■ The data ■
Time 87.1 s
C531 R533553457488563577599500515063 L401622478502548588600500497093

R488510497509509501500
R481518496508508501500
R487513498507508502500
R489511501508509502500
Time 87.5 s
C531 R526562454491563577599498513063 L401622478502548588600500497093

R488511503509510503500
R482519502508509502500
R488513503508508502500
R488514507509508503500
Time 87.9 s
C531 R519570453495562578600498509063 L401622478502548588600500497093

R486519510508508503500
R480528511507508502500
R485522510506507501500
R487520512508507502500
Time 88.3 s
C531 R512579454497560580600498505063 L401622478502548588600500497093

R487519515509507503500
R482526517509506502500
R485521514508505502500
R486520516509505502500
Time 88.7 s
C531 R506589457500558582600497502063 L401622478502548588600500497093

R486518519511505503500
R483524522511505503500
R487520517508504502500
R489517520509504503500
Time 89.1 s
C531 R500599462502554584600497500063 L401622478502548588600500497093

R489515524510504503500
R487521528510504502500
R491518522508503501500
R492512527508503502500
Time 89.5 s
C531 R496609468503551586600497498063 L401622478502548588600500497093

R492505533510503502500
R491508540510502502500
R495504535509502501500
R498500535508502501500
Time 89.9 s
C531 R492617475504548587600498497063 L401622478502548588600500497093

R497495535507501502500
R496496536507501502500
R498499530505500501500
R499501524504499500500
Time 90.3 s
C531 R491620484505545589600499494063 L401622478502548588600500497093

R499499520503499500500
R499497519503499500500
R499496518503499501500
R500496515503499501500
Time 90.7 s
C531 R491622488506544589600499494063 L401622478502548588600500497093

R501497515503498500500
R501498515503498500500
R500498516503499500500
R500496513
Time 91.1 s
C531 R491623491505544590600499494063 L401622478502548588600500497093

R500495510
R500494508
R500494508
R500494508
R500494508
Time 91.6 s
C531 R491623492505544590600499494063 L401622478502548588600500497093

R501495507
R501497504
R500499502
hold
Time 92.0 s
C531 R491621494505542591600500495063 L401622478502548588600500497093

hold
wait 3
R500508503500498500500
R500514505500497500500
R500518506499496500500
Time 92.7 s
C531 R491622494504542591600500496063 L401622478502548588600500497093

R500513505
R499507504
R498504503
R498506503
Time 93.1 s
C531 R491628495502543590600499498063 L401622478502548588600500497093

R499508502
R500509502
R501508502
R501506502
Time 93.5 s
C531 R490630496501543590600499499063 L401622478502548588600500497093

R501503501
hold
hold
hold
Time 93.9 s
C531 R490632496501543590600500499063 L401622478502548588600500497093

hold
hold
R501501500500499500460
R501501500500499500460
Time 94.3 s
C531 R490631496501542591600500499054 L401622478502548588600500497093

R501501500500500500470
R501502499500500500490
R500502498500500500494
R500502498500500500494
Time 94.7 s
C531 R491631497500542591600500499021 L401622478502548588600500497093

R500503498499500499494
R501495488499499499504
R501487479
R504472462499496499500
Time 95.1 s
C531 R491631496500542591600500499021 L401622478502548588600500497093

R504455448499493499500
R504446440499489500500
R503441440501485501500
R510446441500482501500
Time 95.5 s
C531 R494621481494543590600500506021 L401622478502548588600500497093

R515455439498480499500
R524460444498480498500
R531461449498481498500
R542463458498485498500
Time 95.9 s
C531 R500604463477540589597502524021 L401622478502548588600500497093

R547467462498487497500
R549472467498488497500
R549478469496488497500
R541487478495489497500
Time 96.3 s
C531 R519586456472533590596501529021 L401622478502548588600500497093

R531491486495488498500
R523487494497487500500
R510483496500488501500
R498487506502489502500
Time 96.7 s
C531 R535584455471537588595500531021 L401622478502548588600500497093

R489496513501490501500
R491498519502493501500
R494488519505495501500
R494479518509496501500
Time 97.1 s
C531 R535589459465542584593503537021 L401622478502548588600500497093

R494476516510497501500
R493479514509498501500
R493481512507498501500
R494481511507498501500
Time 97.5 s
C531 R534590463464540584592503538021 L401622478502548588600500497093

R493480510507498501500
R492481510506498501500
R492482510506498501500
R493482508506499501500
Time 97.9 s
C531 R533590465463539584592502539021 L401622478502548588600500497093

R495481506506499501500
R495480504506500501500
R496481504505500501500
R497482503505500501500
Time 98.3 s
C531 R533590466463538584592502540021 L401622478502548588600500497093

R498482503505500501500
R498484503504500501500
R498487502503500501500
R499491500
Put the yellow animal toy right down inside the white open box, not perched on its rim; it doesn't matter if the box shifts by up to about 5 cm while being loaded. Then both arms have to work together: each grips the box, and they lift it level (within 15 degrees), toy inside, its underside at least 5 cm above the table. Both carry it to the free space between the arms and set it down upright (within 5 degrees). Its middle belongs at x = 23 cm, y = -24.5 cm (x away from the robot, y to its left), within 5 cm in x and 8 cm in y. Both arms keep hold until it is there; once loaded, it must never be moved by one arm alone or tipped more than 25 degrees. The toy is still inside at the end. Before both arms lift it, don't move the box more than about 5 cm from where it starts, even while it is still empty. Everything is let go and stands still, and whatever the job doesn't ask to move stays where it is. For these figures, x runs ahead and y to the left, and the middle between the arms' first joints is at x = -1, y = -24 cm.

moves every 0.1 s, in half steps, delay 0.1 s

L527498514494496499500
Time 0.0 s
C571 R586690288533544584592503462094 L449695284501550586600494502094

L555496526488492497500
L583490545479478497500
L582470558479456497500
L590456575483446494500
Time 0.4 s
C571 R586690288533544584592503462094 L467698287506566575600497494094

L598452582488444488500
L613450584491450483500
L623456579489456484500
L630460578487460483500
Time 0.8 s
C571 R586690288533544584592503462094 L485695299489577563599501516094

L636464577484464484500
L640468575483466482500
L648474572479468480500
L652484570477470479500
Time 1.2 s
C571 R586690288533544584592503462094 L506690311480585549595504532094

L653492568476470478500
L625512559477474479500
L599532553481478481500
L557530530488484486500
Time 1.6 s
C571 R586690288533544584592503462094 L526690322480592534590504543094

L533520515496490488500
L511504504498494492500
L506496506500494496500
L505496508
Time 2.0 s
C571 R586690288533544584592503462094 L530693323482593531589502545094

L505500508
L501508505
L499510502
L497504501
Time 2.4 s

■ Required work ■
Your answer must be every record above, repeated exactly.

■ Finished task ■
Time 87.1 s
C531 R533553457488563577599500515063 L401622478502548588600500497093

R488510497509509501500
R481518496508508501500
R487513498507508502500
R489511501508509502500
Time 87.5 s
C531 R526562454491563577599498513063 L401622478502548588600500497093

R488511503509510503500
R482519502508509502500
R488513503508508502500
R488514507509508503500
Time 87.9 s
C531 R519570453495562578600498509063 L401622478502548588600500497093

R486519510508508503500
R480528511507508502500
R485522510506507501500
R487520512508507502500
Time 88.3 s
C531 R512579454497560580600498505063 L401622478502548588600500497093

R487519515509507503500
R482526517509506502500
R485521514508505502500
R486520516509505502500
Time 88.7 s
C531 R506589457500558582600497502063 L401622478502548588600500497093

R486518519511505503500
R483524522511505503500
R487520517508504502500
R489517520509504503500
Time 89.1 s
C531 R500599462502554584600497500063 L401622478502548588600500497093

R489515524510504503500
R487521528510504502500
R491518522508503501500
R492512527508503502500
Time 89.5 s
C531 R496609468503551586600497498063 L401622478502548588600500497093

R492505533510503502500
R491508540510502502500
R495504535509502501500
R498500535508502501500
Time 89.9 s
C531 R492617475504548587600498497063 L401622478502548588600500497093

R497495535507501502500
R496496536507501502500
R498499530505500501500
R499501524504499500500
Time 90.3 s
C531 R491620484505545589600499494063 L401622478502548588600500497093

R499499520503499500500
R499497519503499500500
R499496518503499501500
R500496515503499501500
Time 90.7 s
C531 R491622488506544589600499494063 L401622478502548588600500497093

R501497515503498500500
R501498515503498500500
R500498516503499500500
R500496513
Time 91.1 s
C531 R491623491505544590600499494063 L401622478502548588600500497093

R500495510
R500494508
R500494508
R500494508
R500494508
Time 91.6 s
C531 R491623492505544590600499494063 L401622478502548588600500497093

R501495507
R501497504
R500499502
hold
Time 92.0 s
C531 R491621494505542591600500495063 L401622478502548588600500497093

hold
wait 3
R500508503500498500500
R500514505500497500500
R500518506499496500500
Time 92.7 s
C531 R491622494504542591600500496063 L401622478502548588600500497093

R500513505
R499507504
R498504503
R498506503
Time 93.1 s
C531 R491628495502543590600499498063 L401622478502548588600500497093

R499508502
R500509502
R501508502
R501506502
Time 93.5 s
C531 R490630496501543590600499499063 L401622478502548588600500497093

R501503501
hold
hold
hold
Time 93.9 s
C531 R490632496501543590600500499063 L401622478502548588600500497093

hold
hold
R501501500500499500460
R501501500500499500460
Time 94.3 s
C531 R490631496501542591600500499054 L401622478502548588600500497093

R501501500500500500470
R501502499500500500490
R500502498500500500494
R500502498500500500494
Time 94.7 s
C531 R491631497500542591600500499021 L401622478502548588600500497093

R500503498499500499494
R501495488499499499504
R501487479
R504472462499496499500
Time 95.1 s
C531 R491631496500542591600500499021 L401622478502548588600500497093

R504455448499493499500
R504446440499489500500
R503441440501485501500
R510446441500482501500
Time 95.5 s
C531 R494621481494543590600500506021 L401622478502548588600500497093

R515455439498480499500
R524460444498480498500
R531461449498481498500
R542463458498485498500
Time 95.9 s
C531 R500604463477540589597502524021 L401622478502548588600500497093

R547467462498487497500
R549472467498488497500
R549478469496488497500
R541487478495489497500
Time 96.3 s
C531 R519586456472533590596501529021 L401622478502548588600500497093

R531491486495488498500
R523487494497487500500
R510483496500488501500
R498487506502489502500
Time 96.7 s
C531 R535584455471537588595500531021 L401622478502548588600500497093

R489496513501490501500
R491498519502493501500
R494488519505495501500
R494479518509496501500
Time 97.1 s
C531 R535589459465542584593503537021 L401622478502548588600500497093

R494476516510497501500
R493479514509498501500
R493481512507498501500
R494481511507498501500
Time 97.5 s
C531 R534590463464540584592503538021 L401622478502548588600500497093

R493480510507498501500
R492481510506498501500
R492482510506498501500
R493482508506499501500
Time 97.9 s
C531 R533590465463539584592502539021 L401622478502548588600500497093

R495481506506499501500
R495480504506500501500
R496481504505500501500
R497482503505500501500
Time 98.3 s
C531 R533590466463538584592502540021 L401622478502548588600500497093

R498482503505500501500
R498484503504500501500
R498487502503500501500
R499491500
Put the yellow animal toy right down inside the white open box, not perched on its rim; it doesn't matter if the box shifts by up to about 5 cm while being loaded. Then both arms have to work together: each grips the box, and they lift it level (within 15 degrees), toy inside, its underside at least 5 cm above the table. Both carry it to the free space between the arms and set it down upright (within 5 degrees). Its middle belongs at x = 23 cm, y = -24.5 cm (x away from the robot, y to its left), within 5 cm in x and 8 cm in y. Both arms keep hold until it is there; once loaded, it must never be moved by one arm alone or tipped more than 25 degrees. The toy is still inside at the end. Before both arms lift it, don't move the box more than about 5 cm from where it starts, even while it is still empty. Everything is let go and stands still, and whatever the job doesn't ask to move stays where it is. For these figures, x runs ahead and y to the left, and the middle between the arms' first joints is at x = -1, y = -24 cm.

moves every 0.1 s, in half steps, delay 0.1 s

L527498514494496499500
Time 0.0 s
C571 R586690288533544584592503462094 L449695284501550586600494502094

L555496526488492497500
L583490545479478497500
L582470558479456497500
L590456575483446494500
Time 0.4 s
C571 R586690288533544584592503462094 L467698287506566575600497494094

L598452582488444488500
L613450584491450483500
L623456579489456484500
L630460578487460483500
Time 0.8 s
C571 R586690288533544584592503462094 L485695299489577563599501516094

L636464577484464484500
L640468575483466482500
L648474572479468480500
L652484570477470479500
Time 1.2 s
C571 R586690288533544584592503462094 L506690311480585549595504532094

L653492568476470478500
L625512559477474479500
L599532553481478481500
L557530530488484486500
Time 1.6 s
C571 R586690288533544584592503462094 L526690322480592534590504543094

L533520515496490488500
L511504504498494492500
L506496506500494496500
L505496508
Time 2.0 s
C571 R586690288533544584592503462094 L530693323482593531589502545094

L505500508
L501508505
L499510502
L497504501
Time 2.4 s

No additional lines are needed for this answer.